La marihuana no es importante, ¿o sí?

La Suprema Corte discutirá pronto una propuesta que podría despenalizar el consumo y cultivo personal de la marihuana. Es hora de hacerlo: miles de mexicanos se encuentran presos debido a la absurda e ineficaz prohibición.

| Salud

“La marihuana no es importante.” Esta es la frase que he escuchado una y otra vez cuando se intenta discutir el tema de la marihuana. “No es importante”, dicen unos, “porque el tráfico de esa sustancia no implica importantes recursos para las organizaciones del crimen organizado.” “No es importante porque legalizarla no va a disminuir la violencia”, agregan. Esta afirmación es engañosa. Por un lado, hay dudas bien fundadas sobre qué tanto la regulación del mercado de la marihuana implicaría una reducción de la violencia de los cárteles; por el otro, la persecución de la marihuana ha implicado el constante ejercicio de la violencia por parte del Estado contra un gran número de personas así como un monumental uso de recursos institucionales, recursos que podrían ser usados para disminuir delitos violentos, como la extorsión, el secuestro, los homicidios o la violencia familiar. Esa violencia sí se puede disminuir a través de la regulación de la cannabis.

Hoy la marihuana es la sustancia ilícita más consumida en México y su consumo, especialmente en hombres, ha aumentado, a pesar de la política de prohibición actual. Además, es la principal sustancia perseguida por casi todos los sistemas penales del país.
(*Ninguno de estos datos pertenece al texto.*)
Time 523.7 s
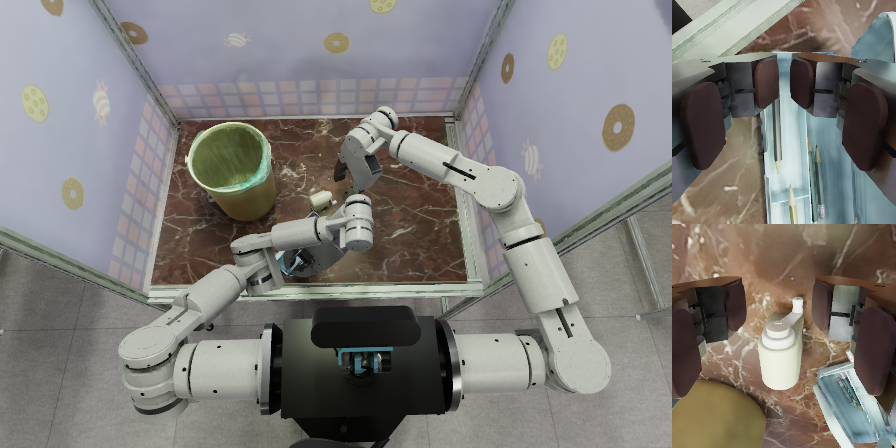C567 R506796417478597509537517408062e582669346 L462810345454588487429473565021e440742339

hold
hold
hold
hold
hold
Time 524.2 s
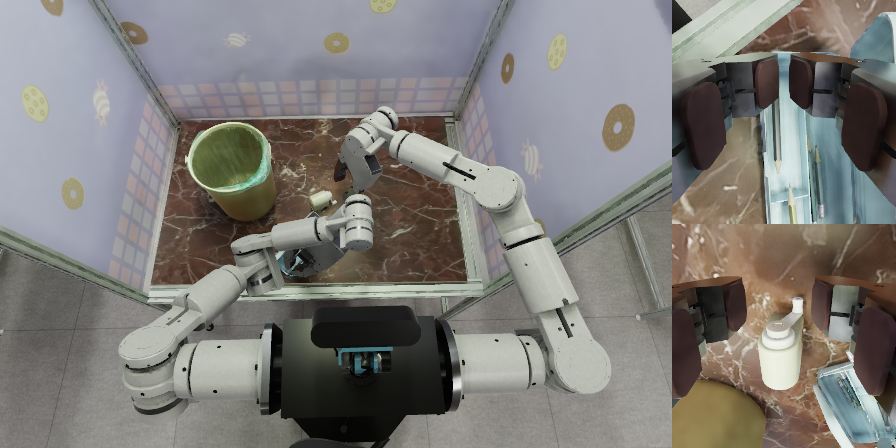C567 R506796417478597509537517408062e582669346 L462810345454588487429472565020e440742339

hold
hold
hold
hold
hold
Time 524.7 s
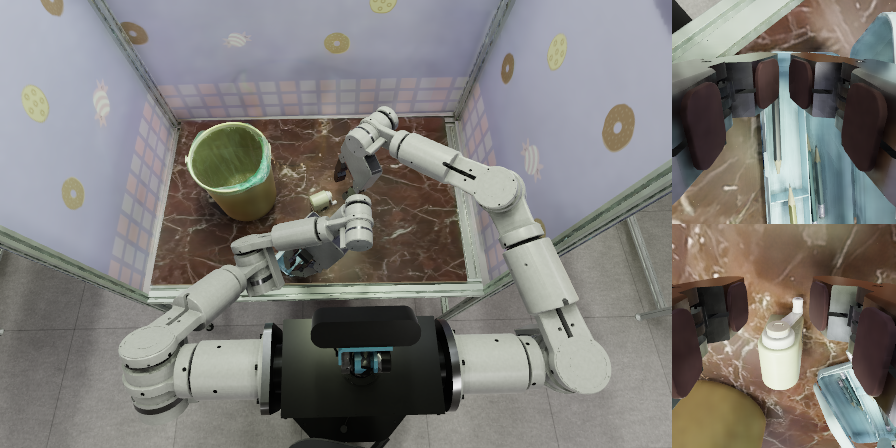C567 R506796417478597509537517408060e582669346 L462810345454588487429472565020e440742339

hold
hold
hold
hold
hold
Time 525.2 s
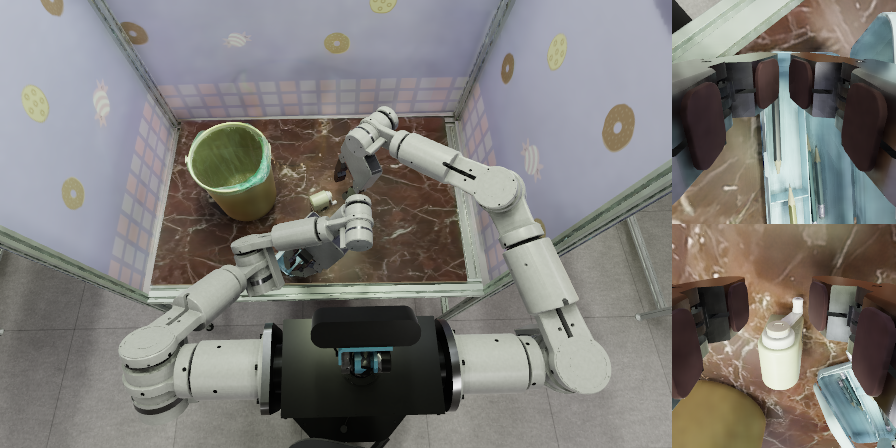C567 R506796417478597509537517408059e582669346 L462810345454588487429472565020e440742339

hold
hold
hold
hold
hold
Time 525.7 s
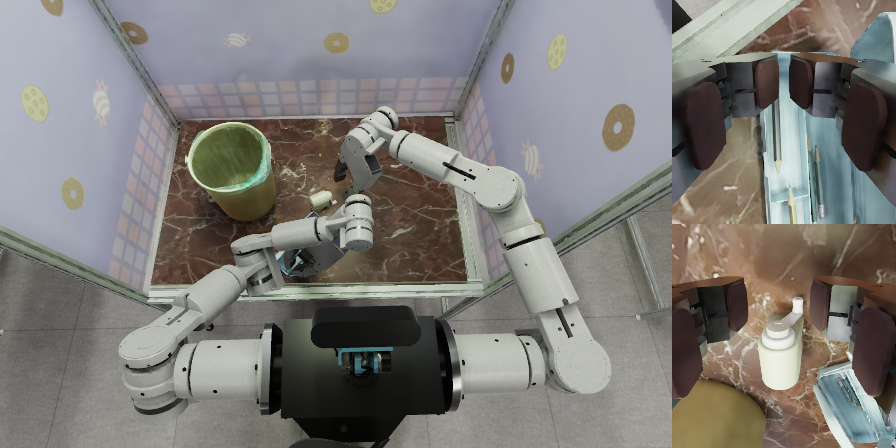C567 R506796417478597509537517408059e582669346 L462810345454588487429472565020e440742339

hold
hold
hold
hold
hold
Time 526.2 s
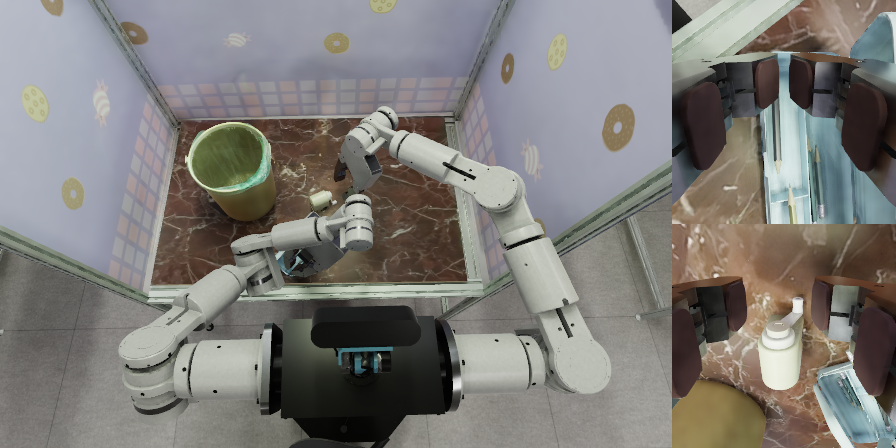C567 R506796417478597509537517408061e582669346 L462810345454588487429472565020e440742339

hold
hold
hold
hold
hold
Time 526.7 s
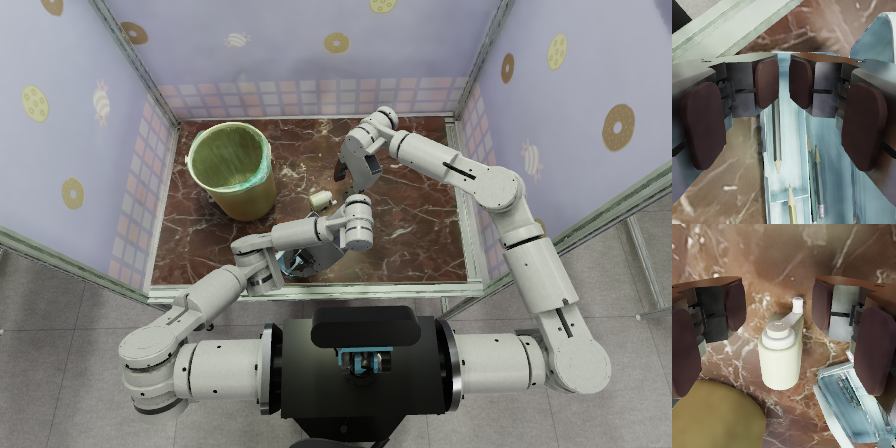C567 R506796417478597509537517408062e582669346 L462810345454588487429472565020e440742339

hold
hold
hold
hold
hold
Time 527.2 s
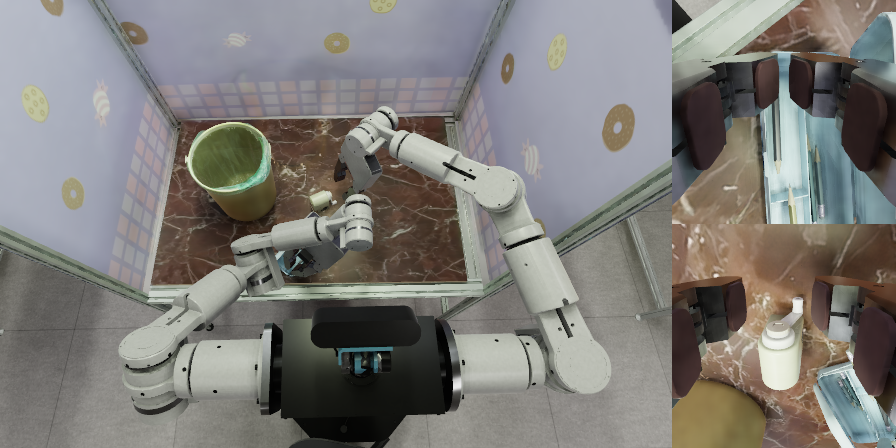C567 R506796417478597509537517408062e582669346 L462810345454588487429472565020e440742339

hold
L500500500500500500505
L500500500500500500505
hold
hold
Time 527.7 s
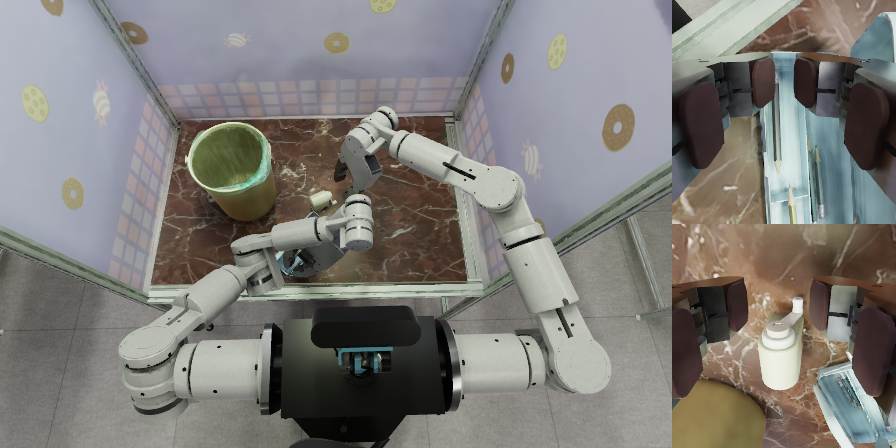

El último estudio del Colectivo de Estudios Drogas y Derecho (CEDD) sobre personas privadas de la libertad por delitos de drogas –que será publicado próximamente– arroja datos reveladores. Comparto en este espacio parte de la información recabada para mostrar la relevancia de la marihuana en el contexto de la procuración de justicia.

Según datos de la Procuraduría General de la República (PGR), entre 2006 y 2014 fueron detenidas 453,069 personas en el ámbito federal por delitos contra la salud. De estos, 175,993 fueron detenidos por posesión (en sus diversas modalidades) y 156,189 por consumo (a pesar de que el consumo no es un delito). Es decir, 73.27% de las personas detenidas a nivel federal por delitos relacionados con las drogas en esos años eran poseedores o consumidores de alguna sustancia ilícita. Sin duda, la aprobación de la Ley de Narcomenudeo aprobada en 2009 (acá más sobre esa reforma) logró disminuir significativamente los casos de delitos contra la salud perseguidos por la Federación. En 2009 se detuvieron a 64,616 personas por delitos contra la salud; para 2014, ese número disminuyó a 13,595. Sin embargo, los casos de posesión y consumo siguen representando el principal trabajo de la procuraduría en materia de drogas. En 2014 hubo 4,856 personas detenidas por consumo y 4,019 por posesión, lo que representa el 65% del total de las detenciones por drogas en el fuero federal.

De acuerdo con la Primera Encuesta en Centros Penitenciarios Federales realizada en 2012, en el sistema penitenciario federal (el último punto al que llegan los procesados por la PGR) el 62% de las personas internas sentenciadas en dichos centros estaba ahí por delitos contra la salud. De esas personas, el 58.7% recibió sentencia por un delito relacionado con la marihuana. Considerando el costo económico de cada interno en el Sistema Penitenciario Federal, la marihuana cobra relevancia monetaria más allá del mercado ilícito en que se produce y comercia. ¿Cuánto gasta el Estado mexicano en perseguir esta sustancia?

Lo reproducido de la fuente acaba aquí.